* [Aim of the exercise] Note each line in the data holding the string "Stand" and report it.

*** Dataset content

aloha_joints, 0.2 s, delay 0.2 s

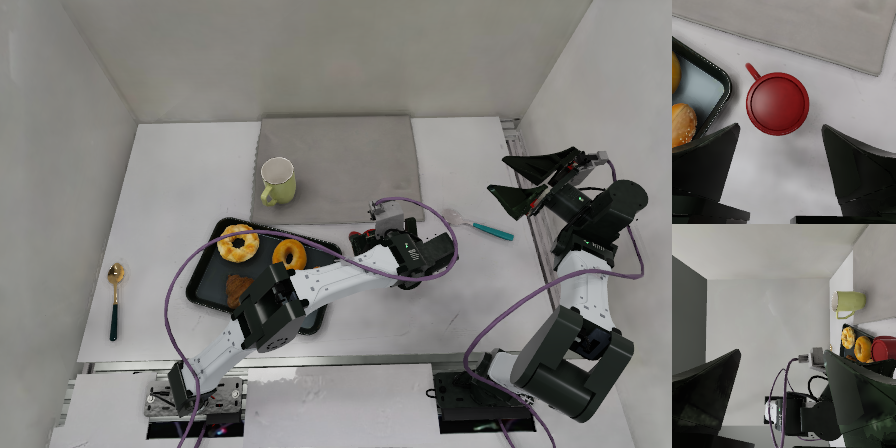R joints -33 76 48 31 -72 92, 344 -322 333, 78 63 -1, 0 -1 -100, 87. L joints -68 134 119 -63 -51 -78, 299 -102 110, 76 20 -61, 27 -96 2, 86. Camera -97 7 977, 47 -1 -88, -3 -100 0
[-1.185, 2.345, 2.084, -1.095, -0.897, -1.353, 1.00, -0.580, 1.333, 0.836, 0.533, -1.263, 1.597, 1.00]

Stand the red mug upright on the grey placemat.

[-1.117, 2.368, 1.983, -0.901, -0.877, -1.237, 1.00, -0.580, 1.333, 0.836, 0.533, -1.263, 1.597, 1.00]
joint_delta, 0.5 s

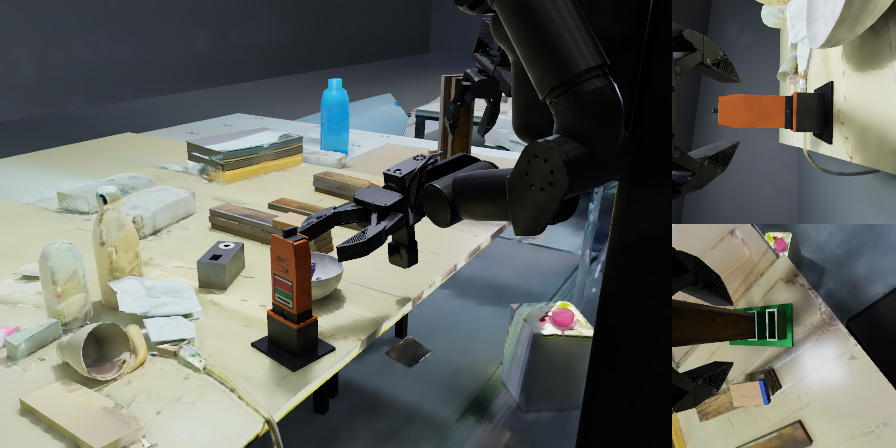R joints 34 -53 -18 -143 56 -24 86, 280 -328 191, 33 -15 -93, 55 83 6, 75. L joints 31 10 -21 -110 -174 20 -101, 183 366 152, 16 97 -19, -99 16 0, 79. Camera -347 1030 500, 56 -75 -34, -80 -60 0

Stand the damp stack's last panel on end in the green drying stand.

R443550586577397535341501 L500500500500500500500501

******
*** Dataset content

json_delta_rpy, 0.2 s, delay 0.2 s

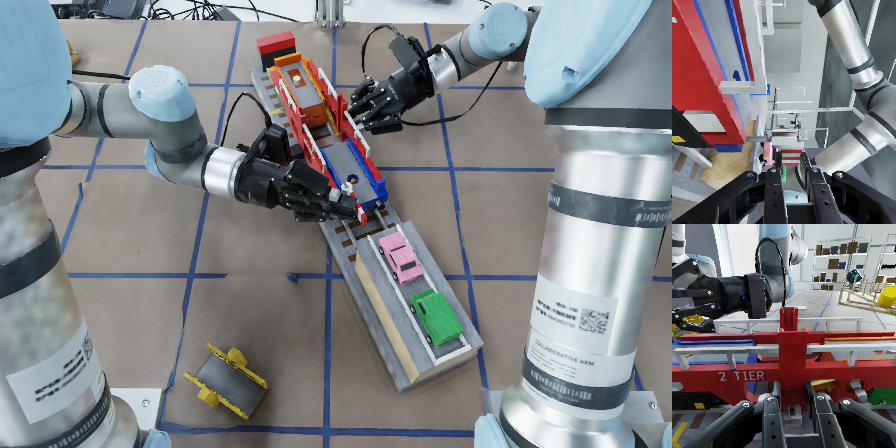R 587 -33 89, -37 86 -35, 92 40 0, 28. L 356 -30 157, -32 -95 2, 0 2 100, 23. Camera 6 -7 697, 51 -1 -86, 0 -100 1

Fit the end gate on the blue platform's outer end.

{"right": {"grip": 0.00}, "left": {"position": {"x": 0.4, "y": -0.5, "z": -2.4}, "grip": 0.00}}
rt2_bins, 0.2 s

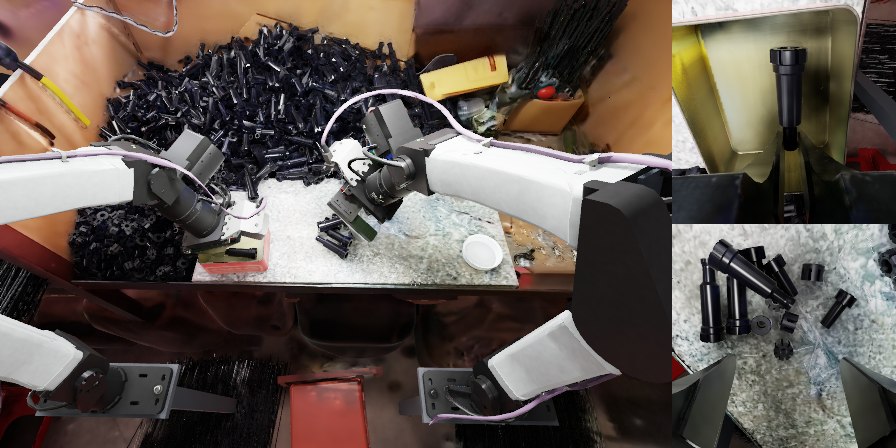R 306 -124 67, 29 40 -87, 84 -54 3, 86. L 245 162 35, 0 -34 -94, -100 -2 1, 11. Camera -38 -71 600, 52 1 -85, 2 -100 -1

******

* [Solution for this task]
Stand the red mug upright on the grey placemat.
Stand the damp stack's last panel on end in the green drying stand.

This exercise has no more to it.